読書の愉楽

本の紹介を中心にいろいろ書いております。

BRUTUS(ブルータス) 2023年 9月1日号 No.991 『怖いもの見たさ。』

BRUTUS(ブルータス) 2023年 9月1日号 No.991[怖いもの見たさ。]

 普段、雑誌って買わないんだよねー。でも、これは買っちゃう。ほとんど丸々一冊ホラーガイドになってるっていうから、じっくり読んでみたいもんね。

 で、期待に違わずなかなかおもしろかったわけ。ガイドとして紹介されているのは、映画、ドラマ、アニメ、小説、漫画、ゲーム、怪談、お化け屋敷、YouTubeとさまざまなジャンルを網羅していて、各ジャンルのエキスパート達が1.0怖から5.0怖に分けて444の作品を紹介してくれている。ま、小説に関してはもともと好きなジャンルだからさほど目新しさはなかったし予想の範囲内だったんだけど、それでも何冊かはチェックしたし、映画もそこそこ知っている作品が多かったのだが、それ以外のジャンルについては発見また発見の連続で、気になった漫画など、現在では手に入らない作品もあってもどかしい思いをした。
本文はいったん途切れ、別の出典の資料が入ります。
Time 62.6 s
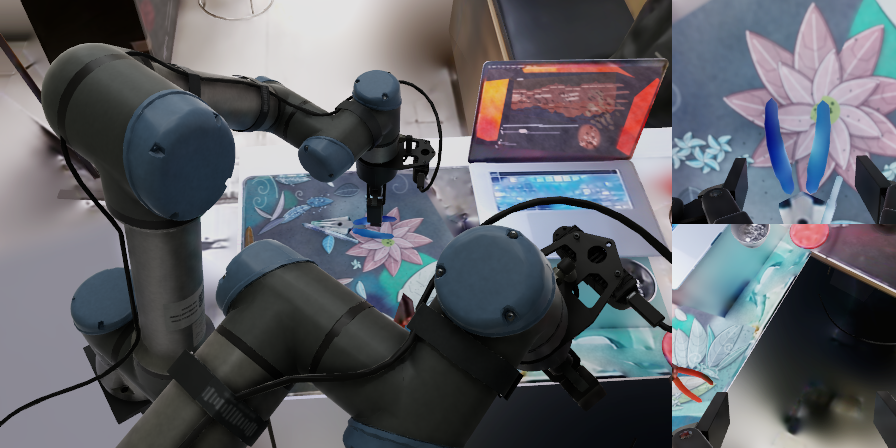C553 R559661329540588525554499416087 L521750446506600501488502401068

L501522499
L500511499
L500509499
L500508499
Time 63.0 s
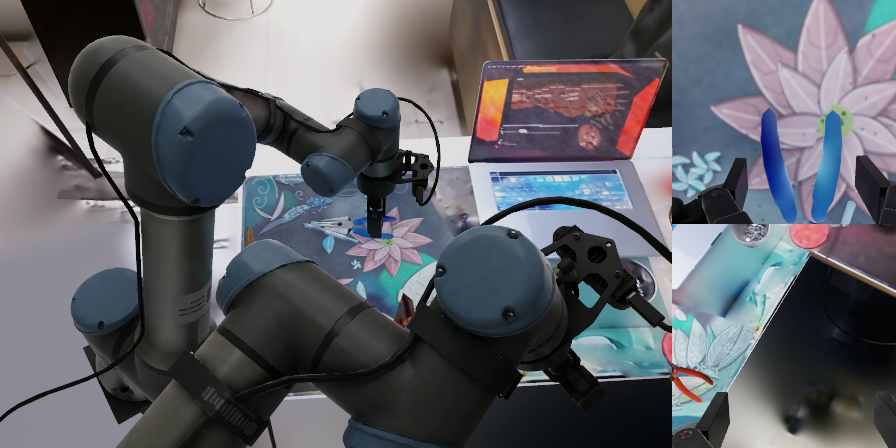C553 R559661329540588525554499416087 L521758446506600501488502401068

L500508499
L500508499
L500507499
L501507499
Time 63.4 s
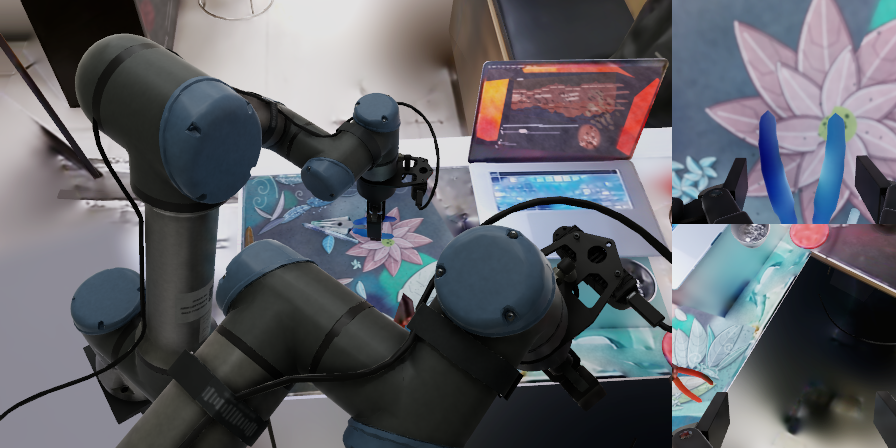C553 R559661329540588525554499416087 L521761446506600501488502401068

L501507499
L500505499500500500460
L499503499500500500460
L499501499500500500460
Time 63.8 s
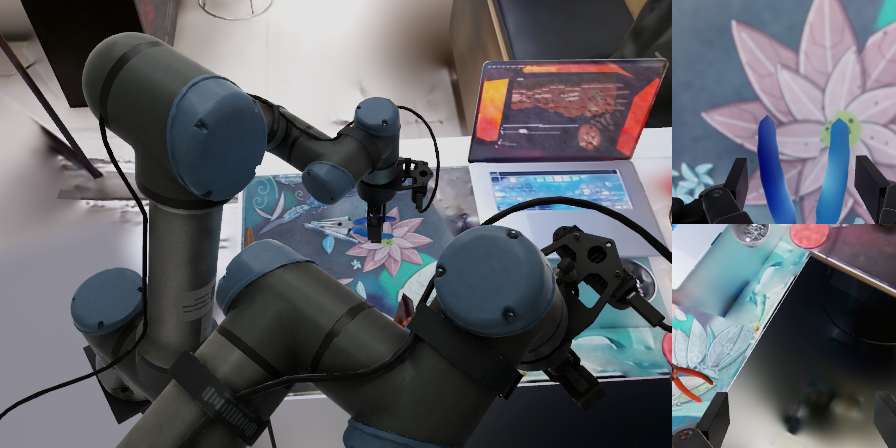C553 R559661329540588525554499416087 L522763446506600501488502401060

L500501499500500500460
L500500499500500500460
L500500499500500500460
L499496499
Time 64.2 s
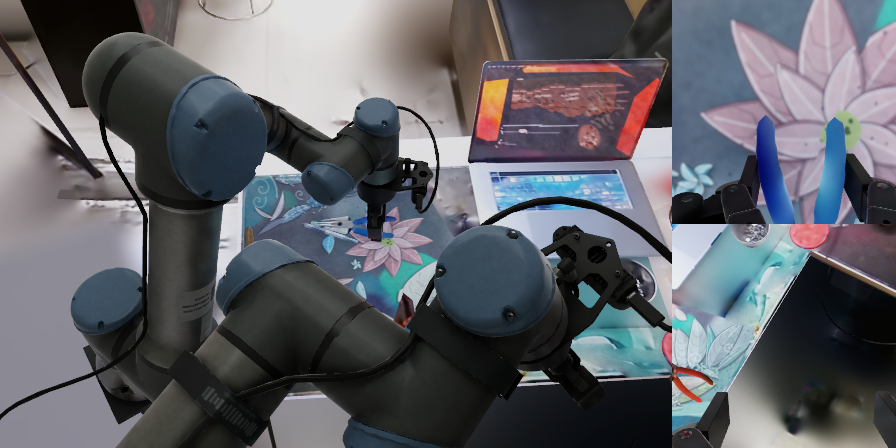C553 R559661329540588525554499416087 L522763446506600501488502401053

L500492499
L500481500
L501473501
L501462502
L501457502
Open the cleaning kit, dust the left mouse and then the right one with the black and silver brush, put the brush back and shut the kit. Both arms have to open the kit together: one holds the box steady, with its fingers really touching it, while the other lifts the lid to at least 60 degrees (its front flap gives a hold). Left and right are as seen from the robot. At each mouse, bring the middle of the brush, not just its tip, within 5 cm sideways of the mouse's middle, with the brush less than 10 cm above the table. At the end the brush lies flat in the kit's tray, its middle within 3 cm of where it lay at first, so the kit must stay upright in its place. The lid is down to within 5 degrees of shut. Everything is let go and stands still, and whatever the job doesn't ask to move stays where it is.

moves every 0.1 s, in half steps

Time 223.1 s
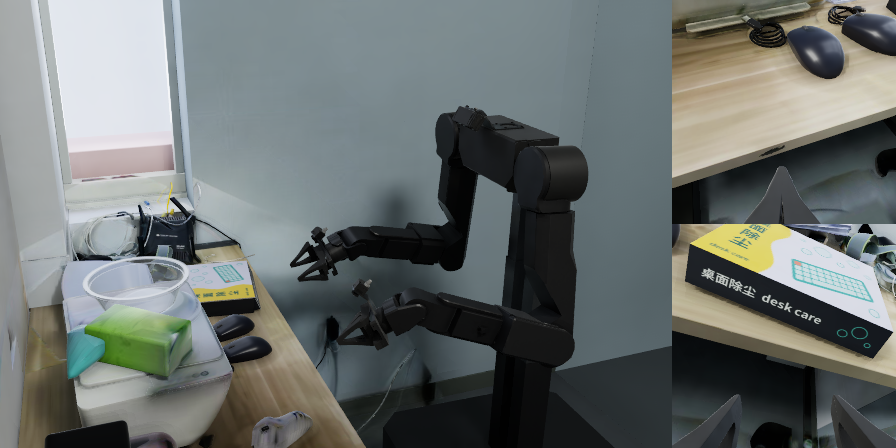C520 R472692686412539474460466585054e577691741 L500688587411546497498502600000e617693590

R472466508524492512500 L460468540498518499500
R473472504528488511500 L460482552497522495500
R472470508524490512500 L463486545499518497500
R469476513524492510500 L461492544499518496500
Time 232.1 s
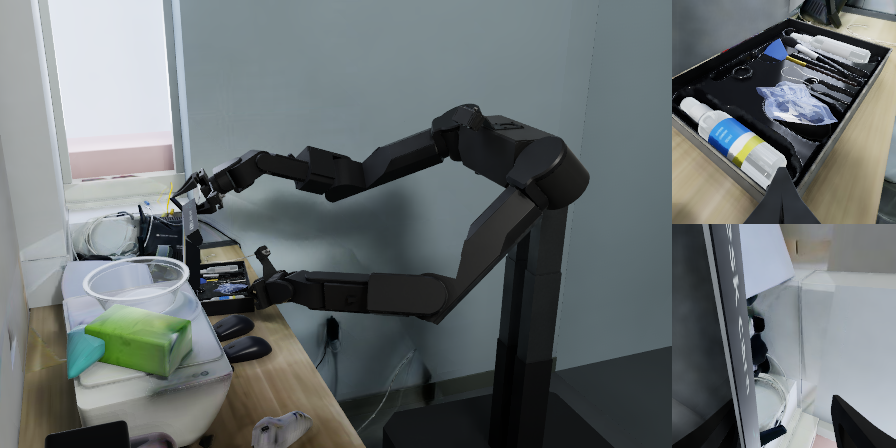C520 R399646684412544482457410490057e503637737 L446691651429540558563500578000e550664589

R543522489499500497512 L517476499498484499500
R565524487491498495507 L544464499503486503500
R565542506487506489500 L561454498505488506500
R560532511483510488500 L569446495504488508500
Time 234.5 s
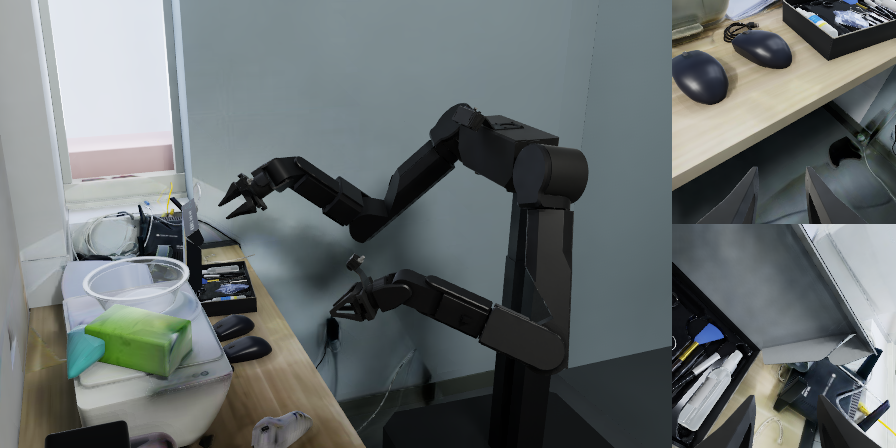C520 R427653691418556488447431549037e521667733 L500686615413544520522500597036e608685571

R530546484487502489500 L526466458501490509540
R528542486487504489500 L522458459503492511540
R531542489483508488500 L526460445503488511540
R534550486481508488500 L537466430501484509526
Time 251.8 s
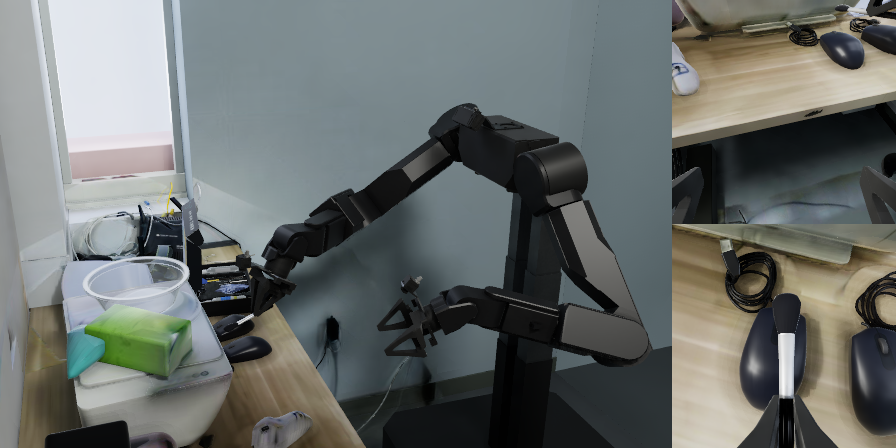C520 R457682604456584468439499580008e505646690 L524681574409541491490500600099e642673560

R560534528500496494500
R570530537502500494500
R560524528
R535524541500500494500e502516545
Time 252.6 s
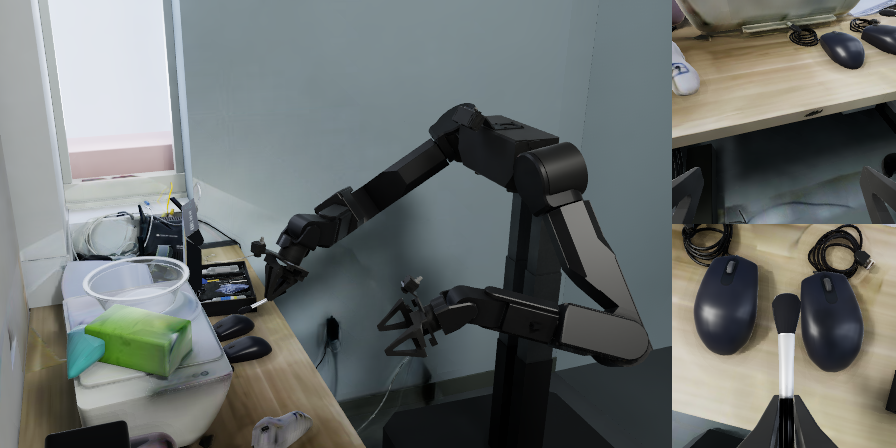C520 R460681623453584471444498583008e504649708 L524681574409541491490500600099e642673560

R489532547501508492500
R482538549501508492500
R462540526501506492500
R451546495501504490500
 ホラーは、興味あるけどそこまでのマニアではないぼくにとって恰好の指南書だ。映像作品などノーチェックも多かったし、知ってはいてもスルーしてたのもあって、本書を読みながら映画の「ドーン・オブ・ザ・デッド」とかアニメの「整形水」とか雨穴の「変なA I」などを観て楽しんだ。日本昔ばなしの「とうせん坊」なんてほんとトラウマ回だよね。「飯降山」は以前から知っていたけど、あれとはまた違った衝撃だった。

 ぼく自身の経験でいえば、ずぅーっと昔に観た寺山修司の「田園に死す」という映画がトラウマ級でいまだに映像が焼き付いている。でも何より戦慄したのはラストで男の人が叫ぶところだったのだが。子どもの頃に観たトラウマ映画がもう一つ「未来惑星ザルドス」という映画なのだがご存知?これ、ぼくが子どもの頃にしょっちゅうテレビでやっていた記憶があるのだが、ショーン・コネリーシャーロット・ランプリングそっちのけで、空に浮かぶあの巨大神像のビジュアルがもうトラウマ必須。あんなの子どもが観ちゃいかんよ!

 というわけで、封印されし曰く付きの怪談も袋綴じでついていて、頁の端には、稲川淳二のつぶやき怪談がついているし、なかなかお買い得の一冊なのであります。雑誌だから、足はやいよ。気になった方ははやく手にいれてねー。